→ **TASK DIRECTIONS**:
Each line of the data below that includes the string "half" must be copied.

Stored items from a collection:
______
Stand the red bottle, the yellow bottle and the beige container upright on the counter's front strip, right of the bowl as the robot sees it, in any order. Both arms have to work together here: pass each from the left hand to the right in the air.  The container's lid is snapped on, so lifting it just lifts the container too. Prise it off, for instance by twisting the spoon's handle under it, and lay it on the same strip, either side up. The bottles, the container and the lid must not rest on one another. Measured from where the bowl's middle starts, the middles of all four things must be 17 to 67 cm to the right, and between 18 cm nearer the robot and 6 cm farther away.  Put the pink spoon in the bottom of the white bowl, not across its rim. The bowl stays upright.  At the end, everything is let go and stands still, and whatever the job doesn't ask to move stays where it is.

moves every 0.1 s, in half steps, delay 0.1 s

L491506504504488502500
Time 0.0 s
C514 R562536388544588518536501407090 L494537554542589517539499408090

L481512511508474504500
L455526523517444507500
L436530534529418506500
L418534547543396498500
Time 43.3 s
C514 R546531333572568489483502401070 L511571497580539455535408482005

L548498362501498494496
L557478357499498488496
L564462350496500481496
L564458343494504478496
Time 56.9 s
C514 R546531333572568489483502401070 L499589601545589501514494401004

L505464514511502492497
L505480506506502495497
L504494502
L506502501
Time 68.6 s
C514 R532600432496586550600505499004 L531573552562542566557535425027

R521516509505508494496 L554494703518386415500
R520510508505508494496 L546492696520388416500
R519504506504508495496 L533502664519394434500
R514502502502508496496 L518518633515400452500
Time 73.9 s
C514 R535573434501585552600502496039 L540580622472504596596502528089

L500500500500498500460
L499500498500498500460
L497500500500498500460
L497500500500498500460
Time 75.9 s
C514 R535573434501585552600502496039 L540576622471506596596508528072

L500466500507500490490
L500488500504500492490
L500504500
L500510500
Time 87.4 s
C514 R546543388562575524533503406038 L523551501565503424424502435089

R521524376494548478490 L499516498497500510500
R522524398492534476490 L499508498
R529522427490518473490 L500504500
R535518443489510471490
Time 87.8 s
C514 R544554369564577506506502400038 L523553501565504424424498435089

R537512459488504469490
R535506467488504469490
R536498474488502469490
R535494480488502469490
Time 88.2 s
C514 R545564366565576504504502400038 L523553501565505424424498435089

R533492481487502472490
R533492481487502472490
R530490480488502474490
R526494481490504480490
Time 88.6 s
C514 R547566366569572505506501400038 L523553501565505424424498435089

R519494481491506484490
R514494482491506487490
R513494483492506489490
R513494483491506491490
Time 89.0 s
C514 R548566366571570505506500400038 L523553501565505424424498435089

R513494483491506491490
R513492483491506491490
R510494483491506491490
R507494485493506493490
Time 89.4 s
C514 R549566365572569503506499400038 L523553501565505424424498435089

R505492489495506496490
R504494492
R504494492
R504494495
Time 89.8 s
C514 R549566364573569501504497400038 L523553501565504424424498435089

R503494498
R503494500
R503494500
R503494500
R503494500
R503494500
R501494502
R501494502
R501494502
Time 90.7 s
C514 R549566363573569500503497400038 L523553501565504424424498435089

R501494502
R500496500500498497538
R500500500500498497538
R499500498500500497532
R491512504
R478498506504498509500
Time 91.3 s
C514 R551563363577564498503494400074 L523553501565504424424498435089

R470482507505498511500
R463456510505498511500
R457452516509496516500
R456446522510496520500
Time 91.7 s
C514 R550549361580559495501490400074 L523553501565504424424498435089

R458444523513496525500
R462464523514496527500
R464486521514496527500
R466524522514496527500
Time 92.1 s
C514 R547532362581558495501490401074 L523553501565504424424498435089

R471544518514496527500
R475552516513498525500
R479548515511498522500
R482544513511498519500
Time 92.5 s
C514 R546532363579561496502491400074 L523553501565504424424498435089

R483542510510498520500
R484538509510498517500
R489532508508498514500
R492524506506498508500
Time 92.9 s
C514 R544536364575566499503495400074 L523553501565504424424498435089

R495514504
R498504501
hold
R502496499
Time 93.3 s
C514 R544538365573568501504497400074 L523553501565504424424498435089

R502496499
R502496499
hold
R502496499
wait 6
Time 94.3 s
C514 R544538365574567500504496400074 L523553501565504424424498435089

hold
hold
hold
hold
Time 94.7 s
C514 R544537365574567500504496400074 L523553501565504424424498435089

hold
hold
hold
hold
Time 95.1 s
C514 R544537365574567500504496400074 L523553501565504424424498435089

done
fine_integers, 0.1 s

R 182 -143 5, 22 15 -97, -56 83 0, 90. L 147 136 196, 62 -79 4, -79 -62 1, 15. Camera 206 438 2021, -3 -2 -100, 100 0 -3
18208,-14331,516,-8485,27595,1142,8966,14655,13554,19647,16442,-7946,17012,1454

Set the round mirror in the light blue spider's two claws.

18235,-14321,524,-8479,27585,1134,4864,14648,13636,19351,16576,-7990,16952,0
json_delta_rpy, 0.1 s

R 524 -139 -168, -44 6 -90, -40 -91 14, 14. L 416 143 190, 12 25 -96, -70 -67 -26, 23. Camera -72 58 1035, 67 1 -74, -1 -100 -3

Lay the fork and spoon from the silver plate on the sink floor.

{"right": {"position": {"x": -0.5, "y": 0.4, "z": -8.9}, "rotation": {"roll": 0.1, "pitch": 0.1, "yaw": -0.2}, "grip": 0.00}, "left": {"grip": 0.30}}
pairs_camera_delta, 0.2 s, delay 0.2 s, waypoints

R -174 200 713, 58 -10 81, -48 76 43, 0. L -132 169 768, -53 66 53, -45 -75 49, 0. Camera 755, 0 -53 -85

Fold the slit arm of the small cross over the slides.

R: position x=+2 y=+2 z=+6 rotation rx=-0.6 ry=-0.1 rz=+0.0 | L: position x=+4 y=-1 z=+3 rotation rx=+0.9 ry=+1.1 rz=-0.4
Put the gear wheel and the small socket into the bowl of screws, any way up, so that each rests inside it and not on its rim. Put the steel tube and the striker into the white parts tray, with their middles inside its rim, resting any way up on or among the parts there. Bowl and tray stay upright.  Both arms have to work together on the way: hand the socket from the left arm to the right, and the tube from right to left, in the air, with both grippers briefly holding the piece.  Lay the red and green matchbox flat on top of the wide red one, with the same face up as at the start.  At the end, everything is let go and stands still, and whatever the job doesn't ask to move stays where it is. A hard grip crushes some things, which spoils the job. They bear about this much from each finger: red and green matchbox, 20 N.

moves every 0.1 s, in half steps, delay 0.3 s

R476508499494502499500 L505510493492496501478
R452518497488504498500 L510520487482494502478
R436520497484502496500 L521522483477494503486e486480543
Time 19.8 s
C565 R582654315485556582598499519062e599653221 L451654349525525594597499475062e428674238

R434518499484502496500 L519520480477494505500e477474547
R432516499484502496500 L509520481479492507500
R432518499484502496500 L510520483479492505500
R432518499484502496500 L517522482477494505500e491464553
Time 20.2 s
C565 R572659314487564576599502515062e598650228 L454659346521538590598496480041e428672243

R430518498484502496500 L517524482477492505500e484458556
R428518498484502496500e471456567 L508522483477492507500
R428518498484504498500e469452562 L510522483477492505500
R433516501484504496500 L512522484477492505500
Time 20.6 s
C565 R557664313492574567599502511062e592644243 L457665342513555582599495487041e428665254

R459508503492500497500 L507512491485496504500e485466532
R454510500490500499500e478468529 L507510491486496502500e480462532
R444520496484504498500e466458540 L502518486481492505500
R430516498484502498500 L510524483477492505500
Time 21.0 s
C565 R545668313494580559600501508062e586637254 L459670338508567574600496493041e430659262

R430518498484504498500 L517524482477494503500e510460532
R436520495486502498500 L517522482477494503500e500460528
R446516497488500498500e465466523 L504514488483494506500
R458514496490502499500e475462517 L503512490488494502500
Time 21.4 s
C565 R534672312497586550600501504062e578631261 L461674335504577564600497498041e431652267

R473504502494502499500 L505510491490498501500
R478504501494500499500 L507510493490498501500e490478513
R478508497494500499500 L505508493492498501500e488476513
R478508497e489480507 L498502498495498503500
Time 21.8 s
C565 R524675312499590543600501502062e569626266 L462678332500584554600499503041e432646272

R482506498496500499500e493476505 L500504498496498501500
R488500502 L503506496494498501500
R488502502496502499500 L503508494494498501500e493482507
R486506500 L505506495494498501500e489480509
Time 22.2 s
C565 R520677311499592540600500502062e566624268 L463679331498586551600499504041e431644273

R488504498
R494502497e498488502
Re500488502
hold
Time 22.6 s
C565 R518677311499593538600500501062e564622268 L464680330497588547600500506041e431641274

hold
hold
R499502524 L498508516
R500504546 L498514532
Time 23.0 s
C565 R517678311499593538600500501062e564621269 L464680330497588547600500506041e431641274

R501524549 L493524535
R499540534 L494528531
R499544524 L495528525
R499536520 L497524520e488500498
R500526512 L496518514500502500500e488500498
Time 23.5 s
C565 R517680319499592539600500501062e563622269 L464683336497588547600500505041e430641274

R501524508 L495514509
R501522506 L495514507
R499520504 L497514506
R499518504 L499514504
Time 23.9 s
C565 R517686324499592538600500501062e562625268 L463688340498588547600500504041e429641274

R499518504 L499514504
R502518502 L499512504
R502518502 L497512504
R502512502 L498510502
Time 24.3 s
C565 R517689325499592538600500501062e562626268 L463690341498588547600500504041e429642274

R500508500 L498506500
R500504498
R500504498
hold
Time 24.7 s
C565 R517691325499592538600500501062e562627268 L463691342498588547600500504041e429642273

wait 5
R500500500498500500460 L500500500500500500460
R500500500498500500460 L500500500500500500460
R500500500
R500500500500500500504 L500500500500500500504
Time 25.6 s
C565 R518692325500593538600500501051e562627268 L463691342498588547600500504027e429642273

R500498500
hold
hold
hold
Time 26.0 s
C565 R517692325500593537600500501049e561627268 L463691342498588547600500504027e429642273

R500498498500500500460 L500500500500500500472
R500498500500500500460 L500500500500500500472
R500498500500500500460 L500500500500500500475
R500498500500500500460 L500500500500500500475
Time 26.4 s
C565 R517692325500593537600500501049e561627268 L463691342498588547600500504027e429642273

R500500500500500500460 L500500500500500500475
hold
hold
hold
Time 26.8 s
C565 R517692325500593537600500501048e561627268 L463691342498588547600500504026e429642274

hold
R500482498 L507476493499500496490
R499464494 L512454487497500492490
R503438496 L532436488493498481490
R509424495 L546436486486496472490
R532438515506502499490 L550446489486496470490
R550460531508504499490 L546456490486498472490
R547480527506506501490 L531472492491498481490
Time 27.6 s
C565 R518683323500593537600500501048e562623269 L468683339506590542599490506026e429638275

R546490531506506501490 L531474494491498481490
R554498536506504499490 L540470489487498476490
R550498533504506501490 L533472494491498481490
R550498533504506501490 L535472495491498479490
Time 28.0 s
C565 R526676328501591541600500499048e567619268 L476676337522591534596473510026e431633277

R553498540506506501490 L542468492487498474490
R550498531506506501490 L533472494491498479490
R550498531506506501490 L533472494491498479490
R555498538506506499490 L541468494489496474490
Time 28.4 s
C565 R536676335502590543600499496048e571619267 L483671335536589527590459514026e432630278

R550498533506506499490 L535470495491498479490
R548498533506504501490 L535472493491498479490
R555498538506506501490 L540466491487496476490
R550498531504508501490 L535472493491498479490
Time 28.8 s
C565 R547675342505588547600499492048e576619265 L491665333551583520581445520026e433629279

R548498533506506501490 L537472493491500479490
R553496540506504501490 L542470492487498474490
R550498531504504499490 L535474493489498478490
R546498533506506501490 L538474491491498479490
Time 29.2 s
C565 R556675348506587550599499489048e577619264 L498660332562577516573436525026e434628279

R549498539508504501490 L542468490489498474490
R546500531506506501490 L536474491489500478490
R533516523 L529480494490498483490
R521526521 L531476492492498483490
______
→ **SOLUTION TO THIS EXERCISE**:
moves every 0.1 s, in half steps, delay 0.1 s
moves every 0.1 s, in half steps, delay 0.3 s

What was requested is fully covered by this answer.